Examining Data on the NCBI SRA Database
Overview
Teaching: 20 min
Exercises: 10 minQuestions
How to work with public data in the NCBI SRA
Objectives
Be aware that public genomic data is available
Understand how to access and download this data
In our experiments we’re usually generating our own genomic data, but many types of analyses use reference data or you may want to use it to compare your results or annotate your data with publicly available data. You may also want to do a full project or set of analyses using publicly available data. This data is a great, and essential, resource for genomic data analysis.
There are many repositories for public data. Some model organisms or fields have specific databases, and there are ones for particular types of data. Two of the most comprehensive are the National Center for Biotechnology Information (NCBI) and European Nucleotide Archive (EMBL-EBI). In this lesson we’re working with the NCBI database, but the general process is the same for any database.
Accessing the original archived data
The sequencing dataset (from Lenski paper) adapted for this lesson was obtained from the NCBI Sequence Read Archive which is a large (>3 quadrillion basepairs as of 2014) repository for next-generation sequence data. Like many NCBI databases, it is complex and mastering its use is greater than the scope of this lesson. Very often, as in the Lenski paper, there will be a direct link (perhaps in the supplemental information) to where on the SRA the dataset can be found. E.g. the link from the Lenski paper is http://www.ncbi.nlm.nih.gov/sra?term=SRA026813
Locate the Run Accessory Table for the Lenski Dataset on the SRA
-
Access the Lenski dataset from the provided link: http://www.ncbi.nlm.nih.gov/sra?term=SRA026813.

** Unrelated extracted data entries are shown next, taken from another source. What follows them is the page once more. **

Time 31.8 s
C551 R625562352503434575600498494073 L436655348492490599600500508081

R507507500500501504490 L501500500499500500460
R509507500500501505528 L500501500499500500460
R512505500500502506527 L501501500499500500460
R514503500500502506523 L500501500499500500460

You will be presented with a page for the overall SRA accession SRA026813 - this is a collection of all the experimental data. -
Click on the first entry (ZDB30). This will take you to a page for an SRX (Sequence Read eXperiment). Take a few minutes to examine some of the descriptions on the page.
-
Click on the ‘All runs’ link under where it says Study. This is a description of all of the NGS datasets related to the experiment.
-
Go to the top of the page and in the Total row you will see there are 37 runs, 10.15Gb data, and 16.45 Gbases of data. Click the ‘RunInfo Table’ button and save the file locally.
We are not downloading any actual sequence data here! This is only a text file that fully describes the entire dataset.
You should now have a file called SraRunTable.txt
Review the SraRunTable in a spreadsheet program
Using your choice of spreadsheet program open the SraRunTable.txt
file. If prompted this is a tab-delimited file (.tsv
).
Discussion
Discuss with the person next to you:
- What strain of E. coli was used in this experiment?
- What was the sequencing platform used for this experiment?
- What samples in the experiment contain paired end sequencing data?
- What other kind of data is available?
- Are you collecting this kind of information about your sequencing runs?
After answering the questions, you should avoid saving this file. We don’t want to make any changes. If you were to save this file, make sure you save it as a plain .txt
file.
Where to learn more
About the Sequence Read Archive
- You can learn more about the SRA by reading the SRA Documentation
- The best way to transfer a large SRA dataset is by using the SRA Toolkit
References
Blount, Z.D., Barrick, J.E., Davidson, C.J., Lenski, R.E.
Genomic analysis of a key innovation in an experimental Escherichia coli population (2012) Nature, 489 (7417), pp. 513-518.
Paper, Supplemental materials
Data on NCBI SRA: http://www.ncbi.nlm.nih.gov/sra?term=SRA026813
Key Points
Public data repositories are a great source of genomic data.